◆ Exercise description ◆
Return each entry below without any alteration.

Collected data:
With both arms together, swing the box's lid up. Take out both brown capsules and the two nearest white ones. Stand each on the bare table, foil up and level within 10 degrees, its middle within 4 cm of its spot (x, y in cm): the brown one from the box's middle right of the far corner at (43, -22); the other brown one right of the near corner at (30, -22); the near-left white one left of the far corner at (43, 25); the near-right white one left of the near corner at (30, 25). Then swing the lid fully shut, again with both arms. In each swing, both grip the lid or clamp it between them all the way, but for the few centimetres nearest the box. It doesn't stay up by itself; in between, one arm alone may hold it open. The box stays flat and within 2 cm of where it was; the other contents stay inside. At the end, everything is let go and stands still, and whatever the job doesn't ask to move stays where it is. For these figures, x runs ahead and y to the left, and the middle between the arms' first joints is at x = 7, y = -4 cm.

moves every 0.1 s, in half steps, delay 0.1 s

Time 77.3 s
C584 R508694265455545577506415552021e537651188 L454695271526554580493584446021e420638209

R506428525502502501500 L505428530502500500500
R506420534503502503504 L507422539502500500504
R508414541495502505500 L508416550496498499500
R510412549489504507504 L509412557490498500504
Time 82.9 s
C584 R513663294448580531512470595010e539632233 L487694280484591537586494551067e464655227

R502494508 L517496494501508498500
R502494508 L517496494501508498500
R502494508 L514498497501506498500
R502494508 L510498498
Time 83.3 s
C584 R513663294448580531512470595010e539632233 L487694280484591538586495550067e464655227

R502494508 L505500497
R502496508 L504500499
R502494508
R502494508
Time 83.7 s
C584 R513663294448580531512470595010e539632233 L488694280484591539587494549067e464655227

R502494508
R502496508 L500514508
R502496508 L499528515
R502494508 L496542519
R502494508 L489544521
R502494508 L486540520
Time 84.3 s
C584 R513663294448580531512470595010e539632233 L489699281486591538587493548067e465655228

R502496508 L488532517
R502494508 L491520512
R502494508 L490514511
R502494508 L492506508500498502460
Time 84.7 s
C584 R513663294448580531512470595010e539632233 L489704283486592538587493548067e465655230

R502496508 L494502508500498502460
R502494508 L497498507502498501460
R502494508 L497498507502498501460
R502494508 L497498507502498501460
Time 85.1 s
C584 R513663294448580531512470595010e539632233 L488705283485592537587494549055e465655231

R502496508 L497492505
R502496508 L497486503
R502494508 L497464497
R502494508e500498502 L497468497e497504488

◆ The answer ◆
With both arms together, swing the box's lid up. Take out both brown capsules and the two nearest white ones. Stand each on the bare table, foil up and level within 10 degrees, its middle within 4 cm of its spot (x, y in cm): the brown one from the box's middle right of the far corner at (43, -22); the other brown one right of the near corner at (30, -22); the near-left white one left of the far corner at (43, 25); the near-right white one left of the near corner at (30, 25). Then swing the lid fully shut, again with both arms. In each swing, both grip the lid or clamp it between them all the way, but for the few centimetres nearest the box. It doesn't stay up by itself; in between, one arm alone may hold it open. The box stays flat and within 2 cm of where it was; the other contents stay inside. At the end, everything is let go and stands still, and whatever the job doesn't ask to move stays where it is. For these figures, x runs ahead and y to the left, and the middle between the arms' first joints is at x = 7, y = -4 cm.

moves every 0.1 s, in half steps, delay 0.1 s

Time 77.3 s
C584 R508694265455545577506415552021e537651188 L454695271526554580493584446021e420638209

R506428525502502501500 L505428530502500500500
R506420534503502503504 L507422539502500500504
R508414541495502505500 L508416550496498499500
R510412549489504507504 L509412557490498500504
Time 82.9 s
C584 R513663294448580531512470595010e539632233 L487694280484591537586494551067e464655227

R502494508 L517496494501508498500
R502494508 L517496494501508498500
R502494508 L514498497501506498500
R502494508 L510498498
Time 83.3 s
C584 R513663294448580531512470595010e539632233 L487694280484591538586495550067e464655227

R502494508 L505500497
R502496508 L504500499
R502494508
R502494508
Time 83.7 s
C584 R513663294448580531512470595010e539632233 L488694280484591539587494549067e464655227

R502494508
R502496508 L500514508
R502496508 L499528515
R502494508 L496542519
R502494508 L489544521
R502494508 L486540520
Time 84.3 s
C584 R513663294448580531512470595010e539632233 L489699281486591538587493548067e465655228

R502496508 L488532517
R502494508 L491520512
R502494508 L490514511
R502494508 L492506508500498502460
Time 84.7 s
C584 R513663294448580531512470595010e539632233 L489704283486592538587493548067e465655230

R502496508 L494502508500498502460
R502494508 L497498507502498501460
R502494508 L497498507502498501460
R502494508 L497498507502498501460
Time 85.1 s
C584 R513663294448580531512470595010e539632233 L488705283485592537587494549055e465655231

R502496508 L497492505
R502496508 L497486503
R502494508 L497464497
R502494508e500498502 L497468497e497504488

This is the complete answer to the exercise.